The .CORP you pulled from the header only means something internally to the IT services of the bank. It is not a domain name and could just as easily say "fred.bloggs". I don't pretend to know everything about the technicalities of email headers, mail servers or the way they can be set up, but based on a number of years of reading headers, what you have posted looks perfectly ok to me.

This is the reason I suggested going back to your bank for help. They will be able to contact the Dutch bank through official channels to try and sort it out for you.

It may be a simple error, or perhaps a miscommunication within the banking process, but as there is no immediate indication of a scam in progress, going to your bank would seem to be the most appropriate course of action.

i wrote this post as 'mokummer' - i am not the same as 'carrot end' - who asked the question.
i'm dutch. i know a little bit how the websites of dutch banks work. i have more info about this particular situation than i can write down here - this being an open forum. 'carrot end' and 'mokummer' are just puzzled about technicalities of which you seem to be much more aware. having read (privately) another email in this case, i'm almost sure 'carrot end' was into a scam situation, most likely to get banking and/or identity details. by profession, i am a dutch text editor - i found a few questionable irregularities. 'carrot end' tried to google translate the dutch parts of the mail correspondance with the 'booking guy', but got lost...

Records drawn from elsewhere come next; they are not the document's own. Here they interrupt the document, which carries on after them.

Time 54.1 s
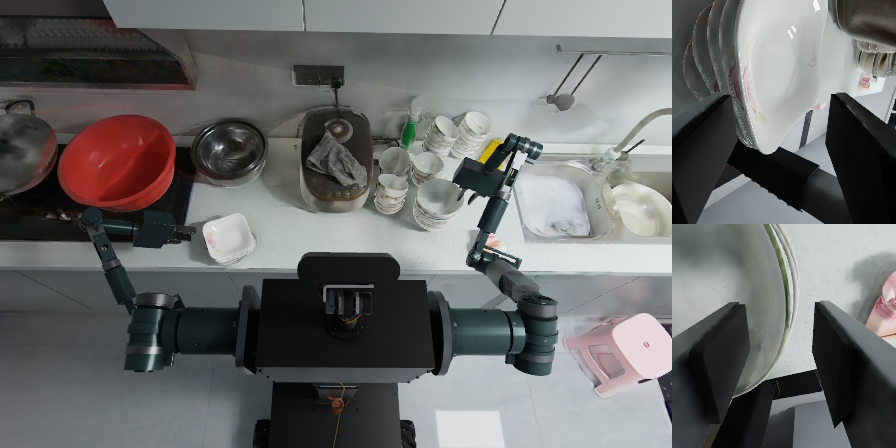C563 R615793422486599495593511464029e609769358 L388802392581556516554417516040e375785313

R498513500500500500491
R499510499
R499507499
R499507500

thanks a lot for your support - much appreciated!

i have more info about this particular situation than i can write down here - this being an open forum.

Witholding information prevents quality analysis by return, you could be witholding a vital piece of evidence. I cannot possibly assist any further.

Welcome here Carrottop.

For an international transfer banks only need the name of the account holder (or company name) account number, IBAN or bic number. And this:

"Name Fully written.
Place of birth
Nationality
Male or female of account holder"

is not needed. If your client gets back to you saying the transfer won't work and they want to send a cheque, then you know it's a scam! Could you post the emails from the client with headers?

Thanks everyone for looking at this. I will speak to our bank again tomorrow and ask them to contact the Dutch bank themselves to see if the customer service adviser in the email exists.

If it looks like a real email from the Dutch bank then it gets more confusing!

I haven't posted the guests email header simply because it is their business email address and on the off chance this is real I do not want them being fetched by google as scammers.

However if tomorrow our bank cannot find a real bank trail I will post so you can see that info. We did speak to our bank when the original request came in and they assured us they only needed the details David confirmed and would never make a request for those personal details.

I will update tomorrow after speaking to our bank.